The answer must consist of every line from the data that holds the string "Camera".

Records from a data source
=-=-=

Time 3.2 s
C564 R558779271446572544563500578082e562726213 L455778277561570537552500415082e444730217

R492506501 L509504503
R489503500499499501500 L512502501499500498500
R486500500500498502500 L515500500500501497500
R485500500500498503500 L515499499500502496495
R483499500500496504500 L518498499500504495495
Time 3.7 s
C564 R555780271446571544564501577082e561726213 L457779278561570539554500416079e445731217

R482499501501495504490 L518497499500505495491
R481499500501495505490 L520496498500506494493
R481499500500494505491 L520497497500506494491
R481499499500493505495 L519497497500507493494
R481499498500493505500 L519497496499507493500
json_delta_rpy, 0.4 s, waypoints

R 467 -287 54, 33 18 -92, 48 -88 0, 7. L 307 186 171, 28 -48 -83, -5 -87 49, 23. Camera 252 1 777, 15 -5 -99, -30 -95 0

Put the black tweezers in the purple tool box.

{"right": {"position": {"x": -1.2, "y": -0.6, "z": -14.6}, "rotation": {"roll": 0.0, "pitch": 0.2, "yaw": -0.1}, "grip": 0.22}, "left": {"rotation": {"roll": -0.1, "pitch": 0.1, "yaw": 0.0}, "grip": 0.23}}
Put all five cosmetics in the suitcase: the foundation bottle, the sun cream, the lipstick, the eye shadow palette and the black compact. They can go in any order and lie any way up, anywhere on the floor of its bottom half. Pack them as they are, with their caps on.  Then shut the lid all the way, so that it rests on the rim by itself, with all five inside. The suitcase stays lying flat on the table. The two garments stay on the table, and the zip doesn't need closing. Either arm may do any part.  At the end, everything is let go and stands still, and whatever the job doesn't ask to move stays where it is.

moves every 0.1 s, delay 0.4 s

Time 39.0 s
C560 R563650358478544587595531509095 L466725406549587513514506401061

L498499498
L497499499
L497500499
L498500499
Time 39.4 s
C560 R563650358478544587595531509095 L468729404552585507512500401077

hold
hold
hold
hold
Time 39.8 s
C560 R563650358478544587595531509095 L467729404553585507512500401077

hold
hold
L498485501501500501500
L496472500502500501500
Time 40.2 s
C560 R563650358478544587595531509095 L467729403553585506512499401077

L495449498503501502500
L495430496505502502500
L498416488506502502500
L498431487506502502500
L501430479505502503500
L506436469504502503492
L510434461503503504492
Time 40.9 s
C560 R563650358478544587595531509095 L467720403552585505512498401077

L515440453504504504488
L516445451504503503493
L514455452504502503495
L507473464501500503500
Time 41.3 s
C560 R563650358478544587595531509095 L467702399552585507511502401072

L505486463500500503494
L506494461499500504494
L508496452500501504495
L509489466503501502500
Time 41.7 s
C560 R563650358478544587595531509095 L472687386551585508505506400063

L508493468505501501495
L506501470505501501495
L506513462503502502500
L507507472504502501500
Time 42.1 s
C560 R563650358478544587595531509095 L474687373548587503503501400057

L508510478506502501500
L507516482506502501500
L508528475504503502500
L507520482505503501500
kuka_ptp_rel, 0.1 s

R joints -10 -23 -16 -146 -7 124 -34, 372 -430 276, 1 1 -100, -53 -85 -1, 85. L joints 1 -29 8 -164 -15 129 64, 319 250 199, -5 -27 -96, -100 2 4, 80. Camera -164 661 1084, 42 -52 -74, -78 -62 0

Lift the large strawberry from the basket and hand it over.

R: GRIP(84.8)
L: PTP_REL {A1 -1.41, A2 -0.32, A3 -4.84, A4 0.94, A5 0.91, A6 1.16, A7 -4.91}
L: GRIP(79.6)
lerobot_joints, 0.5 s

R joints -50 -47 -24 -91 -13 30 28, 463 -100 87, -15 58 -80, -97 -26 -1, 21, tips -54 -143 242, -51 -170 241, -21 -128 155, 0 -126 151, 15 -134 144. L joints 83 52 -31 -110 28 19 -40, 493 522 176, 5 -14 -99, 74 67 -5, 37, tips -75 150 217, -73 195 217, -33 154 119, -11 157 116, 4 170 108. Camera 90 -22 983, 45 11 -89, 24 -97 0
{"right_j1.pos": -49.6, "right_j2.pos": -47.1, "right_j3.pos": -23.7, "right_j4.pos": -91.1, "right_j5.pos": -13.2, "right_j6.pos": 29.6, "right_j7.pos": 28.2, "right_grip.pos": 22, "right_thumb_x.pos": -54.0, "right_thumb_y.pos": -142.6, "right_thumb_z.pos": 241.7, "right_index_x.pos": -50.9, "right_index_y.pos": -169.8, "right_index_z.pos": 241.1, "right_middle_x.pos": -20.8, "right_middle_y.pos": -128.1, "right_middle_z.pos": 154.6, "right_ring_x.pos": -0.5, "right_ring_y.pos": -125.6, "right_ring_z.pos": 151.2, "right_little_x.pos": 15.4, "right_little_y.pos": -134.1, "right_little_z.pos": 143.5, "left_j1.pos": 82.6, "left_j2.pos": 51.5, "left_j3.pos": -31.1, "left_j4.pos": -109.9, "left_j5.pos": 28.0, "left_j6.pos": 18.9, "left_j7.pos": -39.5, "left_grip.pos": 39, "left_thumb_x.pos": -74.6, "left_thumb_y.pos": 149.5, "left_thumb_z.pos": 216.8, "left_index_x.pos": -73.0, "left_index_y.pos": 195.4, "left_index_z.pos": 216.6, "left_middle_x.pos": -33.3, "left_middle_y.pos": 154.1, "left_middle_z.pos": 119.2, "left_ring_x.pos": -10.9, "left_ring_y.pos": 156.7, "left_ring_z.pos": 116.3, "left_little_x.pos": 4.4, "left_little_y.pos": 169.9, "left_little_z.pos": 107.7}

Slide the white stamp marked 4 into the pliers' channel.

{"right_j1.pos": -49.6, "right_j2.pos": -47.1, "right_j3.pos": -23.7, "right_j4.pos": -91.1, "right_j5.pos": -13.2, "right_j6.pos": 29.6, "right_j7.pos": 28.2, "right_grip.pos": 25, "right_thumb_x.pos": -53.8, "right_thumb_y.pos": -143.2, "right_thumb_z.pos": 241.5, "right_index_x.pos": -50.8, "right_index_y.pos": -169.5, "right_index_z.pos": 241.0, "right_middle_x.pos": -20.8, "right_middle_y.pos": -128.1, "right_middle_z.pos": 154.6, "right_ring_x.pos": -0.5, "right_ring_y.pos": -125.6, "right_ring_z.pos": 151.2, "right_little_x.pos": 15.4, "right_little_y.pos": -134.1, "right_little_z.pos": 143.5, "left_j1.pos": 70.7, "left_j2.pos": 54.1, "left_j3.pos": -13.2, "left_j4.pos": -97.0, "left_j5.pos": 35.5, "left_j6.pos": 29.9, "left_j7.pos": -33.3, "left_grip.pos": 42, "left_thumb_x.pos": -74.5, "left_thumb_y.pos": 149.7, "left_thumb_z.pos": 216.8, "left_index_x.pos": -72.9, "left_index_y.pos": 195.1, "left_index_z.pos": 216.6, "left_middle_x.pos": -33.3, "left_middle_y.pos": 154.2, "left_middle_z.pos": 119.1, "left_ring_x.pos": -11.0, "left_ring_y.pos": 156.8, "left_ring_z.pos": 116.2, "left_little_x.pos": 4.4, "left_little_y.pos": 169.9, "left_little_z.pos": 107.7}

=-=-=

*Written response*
R 467 -287 54, 33 18 -92, 48 -88 0, 7. L 307 186 171, 28 -48 -83, -5 -87 49, 23. Camera 252 1 777, 15 -5 -99, -30 -95 0
R joints -10 -23 -16 -146 -7 124 -34, 372 -430 276, 1 1 -100, -53 -85 -1, 85. L joints 1 -29 8 -164 -15 129 64, 319 250 199, -5 -27 -96, -100 2 4, 80. Camera -164 661 1084, 42 -52 -74, -78 -62 0
R joints -50 -47 -24 -91 -13 30 28, 463 -100 87, -15 58 -80, -97 -26 -1, 21, tips -54 -143 242, -51 -170 241, -21 -128 155, 0 -126 151, 15 -134 144. L joints 83 52 -31 -110 28 19 -40, 493 522 176, 5 -14 -99, 74 67 -5, 37, tips -75 150 217, -73 195 217, -33 154 119, -11 157 116, 4 170 108. Camera 90 -22 983, 45 11 -89, 24 -97 0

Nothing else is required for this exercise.